Dott. Valerio Digregorio
Il punto di vista della giurisprudenza sulle possibilità e i limiti per il datore di lavoro di eseguire controlli a mezzo di investigatori privati.
Introduzione e quadro normativo
Il lavoratore subordinato è assoggettato all’esercizio del potere direttivo, disciplinare e di controllo da parte del datore di lavoro.
L’attività di controllo del datore di lavoro è circoscritta entro precisi limiti dagli artt. 2-5 dello Statuto dei Lavoratori (Legge n. 300/1970) con l’obbiettivo di tutelare la libertà, la dignità e la riservatezza dei lavoratori.
L’art. 2 dello Statuto dei Lavoratori stabilisce che le guardie giurate possono essere impiegate esclusivamente per scopi connessi alla tutela del patrimonio aziendale e, conseguentemente, possono contestare ai lavoratori solo i fatti oppure le azioni riconnessi alla tutela dello stesso.
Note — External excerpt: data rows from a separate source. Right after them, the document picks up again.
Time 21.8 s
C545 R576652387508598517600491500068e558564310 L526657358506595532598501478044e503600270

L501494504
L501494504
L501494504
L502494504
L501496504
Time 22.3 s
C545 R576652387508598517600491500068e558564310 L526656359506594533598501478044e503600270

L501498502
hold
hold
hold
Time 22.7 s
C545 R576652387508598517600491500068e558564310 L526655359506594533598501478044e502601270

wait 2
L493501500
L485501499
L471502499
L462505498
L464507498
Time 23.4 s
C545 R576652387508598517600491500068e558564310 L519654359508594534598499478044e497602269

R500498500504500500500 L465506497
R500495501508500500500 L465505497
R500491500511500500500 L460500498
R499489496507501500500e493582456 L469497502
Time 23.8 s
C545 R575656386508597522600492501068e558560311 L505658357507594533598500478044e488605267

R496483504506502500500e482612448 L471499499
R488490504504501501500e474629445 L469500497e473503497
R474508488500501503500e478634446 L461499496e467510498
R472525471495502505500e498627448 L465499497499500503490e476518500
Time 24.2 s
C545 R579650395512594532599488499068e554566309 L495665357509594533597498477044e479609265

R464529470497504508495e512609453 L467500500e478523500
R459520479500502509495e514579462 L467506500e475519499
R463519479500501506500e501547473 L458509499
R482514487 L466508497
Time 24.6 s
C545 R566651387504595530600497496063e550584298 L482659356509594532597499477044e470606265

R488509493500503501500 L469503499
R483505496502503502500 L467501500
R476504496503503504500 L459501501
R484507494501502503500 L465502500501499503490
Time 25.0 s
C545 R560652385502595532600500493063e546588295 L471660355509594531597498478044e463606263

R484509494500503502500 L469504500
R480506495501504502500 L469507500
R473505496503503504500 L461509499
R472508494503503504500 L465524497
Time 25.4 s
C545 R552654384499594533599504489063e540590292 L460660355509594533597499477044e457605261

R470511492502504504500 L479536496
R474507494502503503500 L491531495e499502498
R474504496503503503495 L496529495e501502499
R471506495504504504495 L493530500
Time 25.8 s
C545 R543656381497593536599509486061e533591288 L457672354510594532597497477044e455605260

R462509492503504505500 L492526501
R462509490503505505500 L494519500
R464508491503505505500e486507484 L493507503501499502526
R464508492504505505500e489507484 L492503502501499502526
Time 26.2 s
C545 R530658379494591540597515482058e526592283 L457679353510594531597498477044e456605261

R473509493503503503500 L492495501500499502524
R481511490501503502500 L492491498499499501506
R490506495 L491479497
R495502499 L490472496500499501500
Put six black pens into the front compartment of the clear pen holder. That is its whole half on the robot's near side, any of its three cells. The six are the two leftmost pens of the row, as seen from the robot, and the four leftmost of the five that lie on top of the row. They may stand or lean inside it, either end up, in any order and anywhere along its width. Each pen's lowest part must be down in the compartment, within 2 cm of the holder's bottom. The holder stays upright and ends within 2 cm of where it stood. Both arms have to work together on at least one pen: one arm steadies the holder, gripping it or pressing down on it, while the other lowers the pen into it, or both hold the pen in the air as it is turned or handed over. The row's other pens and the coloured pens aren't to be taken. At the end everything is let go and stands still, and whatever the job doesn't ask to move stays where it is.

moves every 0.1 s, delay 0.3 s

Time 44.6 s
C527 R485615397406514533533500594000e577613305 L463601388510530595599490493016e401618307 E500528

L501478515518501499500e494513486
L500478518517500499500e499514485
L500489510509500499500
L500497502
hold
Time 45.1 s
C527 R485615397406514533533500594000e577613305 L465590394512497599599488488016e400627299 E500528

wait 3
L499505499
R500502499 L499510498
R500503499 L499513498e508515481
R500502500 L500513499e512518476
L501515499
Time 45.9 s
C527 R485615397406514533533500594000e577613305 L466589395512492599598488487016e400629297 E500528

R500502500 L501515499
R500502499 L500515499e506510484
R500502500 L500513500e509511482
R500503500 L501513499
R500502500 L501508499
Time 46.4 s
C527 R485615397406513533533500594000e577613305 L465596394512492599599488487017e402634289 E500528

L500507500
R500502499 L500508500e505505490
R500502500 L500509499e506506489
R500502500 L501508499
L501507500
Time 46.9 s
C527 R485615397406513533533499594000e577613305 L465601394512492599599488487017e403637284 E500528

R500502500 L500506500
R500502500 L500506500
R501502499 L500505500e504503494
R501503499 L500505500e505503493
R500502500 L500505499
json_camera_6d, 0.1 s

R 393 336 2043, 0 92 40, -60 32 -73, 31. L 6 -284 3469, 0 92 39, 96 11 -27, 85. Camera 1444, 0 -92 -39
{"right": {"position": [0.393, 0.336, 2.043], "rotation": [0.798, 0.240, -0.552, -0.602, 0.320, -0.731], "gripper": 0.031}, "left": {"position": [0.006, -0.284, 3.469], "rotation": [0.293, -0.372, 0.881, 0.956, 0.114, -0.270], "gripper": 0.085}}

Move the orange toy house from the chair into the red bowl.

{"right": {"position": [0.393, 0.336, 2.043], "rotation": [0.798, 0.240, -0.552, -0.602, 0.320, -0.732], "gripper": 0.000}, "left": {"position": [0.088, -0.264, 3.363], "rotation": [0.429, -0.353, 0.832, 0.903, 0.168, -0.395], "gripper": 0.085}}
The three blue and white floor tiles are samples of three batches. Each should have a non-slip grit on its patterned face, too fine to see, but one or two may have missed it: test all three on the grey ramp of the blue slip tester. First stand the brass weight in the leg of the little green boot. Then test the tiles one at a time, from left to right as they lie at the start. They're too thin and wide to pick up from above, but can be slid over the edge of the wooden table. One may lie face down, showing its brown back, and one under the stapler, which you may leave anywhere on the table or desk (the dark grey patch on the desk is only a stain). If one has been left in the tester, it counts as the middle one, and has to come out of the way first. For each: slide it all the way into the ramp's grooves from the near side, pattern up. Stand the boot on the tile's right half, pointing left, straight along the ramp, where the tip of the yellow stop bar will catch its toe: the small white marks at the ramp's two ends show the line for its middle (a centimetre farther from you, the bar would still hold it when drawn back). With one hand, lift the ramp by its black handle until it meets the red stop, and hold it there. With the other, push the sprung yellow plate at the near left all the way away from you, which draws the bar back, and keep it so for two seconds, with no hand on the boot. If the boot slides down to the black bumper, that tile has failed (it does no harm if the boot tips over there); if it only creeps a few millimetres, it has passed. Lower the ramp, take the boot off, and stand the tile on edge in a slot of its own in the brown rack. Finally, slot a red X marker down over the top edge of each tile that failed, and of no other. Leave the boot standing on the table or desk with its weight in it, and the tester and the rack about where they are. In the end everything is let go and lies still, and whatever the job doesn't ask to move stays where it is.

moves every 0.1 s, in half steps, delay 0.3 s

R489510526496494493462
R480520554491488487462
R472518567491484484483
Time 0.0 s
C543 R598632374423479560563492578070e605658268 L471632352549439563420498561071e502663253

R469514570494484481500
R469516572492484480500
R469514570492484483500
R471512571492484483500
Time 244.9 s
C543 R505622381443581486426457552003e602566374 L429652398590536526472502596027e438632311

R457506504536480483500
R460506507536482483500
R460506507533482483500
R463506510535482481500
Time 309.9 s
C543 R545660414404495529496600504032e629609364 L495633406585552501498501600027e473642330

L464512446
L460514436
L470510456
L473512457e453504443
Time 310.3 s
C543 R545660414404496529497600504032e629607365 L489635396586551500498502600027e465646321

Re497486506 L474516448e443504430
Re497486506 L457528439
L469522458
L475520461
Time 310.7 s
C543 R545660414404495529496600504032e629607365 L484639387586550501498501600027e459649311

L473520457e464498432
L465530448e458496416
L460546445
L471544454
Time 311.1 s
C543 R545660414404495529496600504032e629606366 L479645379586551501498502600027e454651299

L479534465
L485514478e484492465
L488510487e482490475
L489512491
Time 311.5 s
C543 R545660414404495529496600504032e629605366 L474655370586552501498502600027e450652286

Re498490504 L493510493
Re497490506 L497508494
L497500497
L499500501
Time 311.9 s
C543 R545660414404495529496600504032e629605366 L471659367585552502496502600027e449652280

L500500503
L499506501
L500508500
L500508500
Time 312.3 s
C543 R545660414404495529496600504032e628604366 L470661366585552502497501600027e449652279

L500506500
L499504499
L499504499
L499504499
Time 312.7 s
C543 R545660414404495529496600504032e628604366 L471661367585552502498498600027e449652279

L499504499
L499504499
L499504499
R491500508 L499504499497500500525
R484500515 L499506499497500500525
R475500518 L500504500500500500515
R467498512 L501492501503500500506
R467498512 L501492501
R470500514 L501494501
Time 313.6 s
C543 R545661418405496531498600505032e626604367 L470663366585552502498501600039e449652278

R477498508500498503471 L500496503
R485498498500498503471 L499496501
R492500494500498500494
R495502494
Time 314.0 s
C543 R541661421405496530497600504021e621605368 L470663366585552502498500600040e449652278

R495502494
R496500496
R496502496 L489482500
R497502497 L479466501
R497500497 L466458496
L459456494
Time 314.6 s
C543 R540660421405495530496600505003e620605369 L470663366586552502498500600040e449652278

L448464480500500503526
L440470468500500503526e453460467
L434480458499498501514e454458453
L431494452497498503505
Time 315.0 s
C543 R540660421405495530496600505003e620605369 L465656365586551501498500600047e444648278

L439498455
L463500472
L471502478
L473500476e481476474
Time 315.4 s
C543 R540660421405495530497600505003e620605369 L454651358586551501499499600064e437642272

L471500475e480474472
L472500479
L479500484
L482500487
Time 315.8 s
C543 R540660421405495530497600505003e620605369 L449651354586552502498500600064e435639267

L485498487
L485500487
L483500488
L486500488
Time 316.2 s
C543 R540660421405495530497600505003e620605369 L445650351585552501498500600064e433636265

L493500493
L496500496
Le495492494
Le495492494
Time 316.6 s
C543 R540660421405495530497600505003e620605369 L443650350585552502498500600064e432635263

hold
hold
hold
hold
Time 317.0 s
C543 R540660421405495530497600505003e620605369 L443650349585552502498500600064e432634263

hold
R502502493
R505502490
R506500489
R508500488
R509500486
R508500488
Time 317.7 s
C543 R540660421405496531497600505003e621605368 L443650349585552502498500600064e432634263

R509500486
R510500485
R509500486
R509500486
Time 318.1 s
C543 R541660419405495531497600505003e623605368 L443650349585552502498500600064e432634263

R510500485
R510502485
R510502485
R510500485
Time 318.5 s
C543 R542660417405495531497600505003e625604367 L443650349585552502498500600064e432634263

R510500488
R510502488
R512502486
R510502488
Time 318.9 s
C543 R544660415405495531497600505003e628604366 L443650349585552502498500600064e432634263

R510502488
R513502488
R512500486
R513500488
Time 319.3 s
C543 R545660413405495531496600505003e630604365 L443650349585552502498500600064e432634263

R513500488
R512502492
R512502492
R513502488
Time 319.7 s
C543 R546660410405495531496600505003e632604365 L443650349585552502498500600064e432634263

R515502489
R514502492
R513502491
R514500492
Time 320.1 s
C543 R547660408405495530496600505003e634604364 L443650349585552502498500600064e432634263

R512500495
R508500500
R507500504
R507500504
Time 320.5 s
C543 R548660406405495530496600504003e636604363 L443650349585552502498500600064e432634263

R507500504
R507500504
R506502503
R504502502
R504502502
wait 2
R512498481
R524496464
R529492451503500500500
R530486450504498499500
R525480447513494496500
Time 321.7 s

E’ inoltre fatto loro divieto di
- vigilare sull’andamento dell’attività lavorativa;
- accedere ai locali aziendali dove si svolge l’attività di produzione, se non in casi eccezionali e per specifiche e motivate esigenze connesse alla tutela del patrimonio aziendale.
Il divieto di controllo sull’attività lavorativa si estende a tutte le vicende connesse alla prestazione di lavoro (compresi l’orario di lavoro e le pause).
La violazione della disposizione di cui sopra comporta non solo la sospensione della guardia giurata dal servizio ma anche l’irrogazione di una sanzione penale in capo al datore di lavoro (vedi art. 38 Stat. Lav.).
L’art. 3 Stat. Lav. sancisce il divieto di effettuare controlli “occulti” sullo svolgimento dell’attività lavorativa: “i nominativi e le mansioni specifiche del personale addetto alla vigilanza dell’attività lavorativa devono essere comunicati ai lavoratori interessati”.
La norma si applica unicamente per il personale destinato alla sorveglianza dei lavoratori senza avere funzioni direttive nei confronti dei dipendenti sorvegliati; il personale direttivo gerarchicamente sovraordinato al lavoratore può esercitare i suoi compiti (compreso quello di sorveglianza) senza necessità di osservare le condizioni di pubblicità prescritte dalla disposizione.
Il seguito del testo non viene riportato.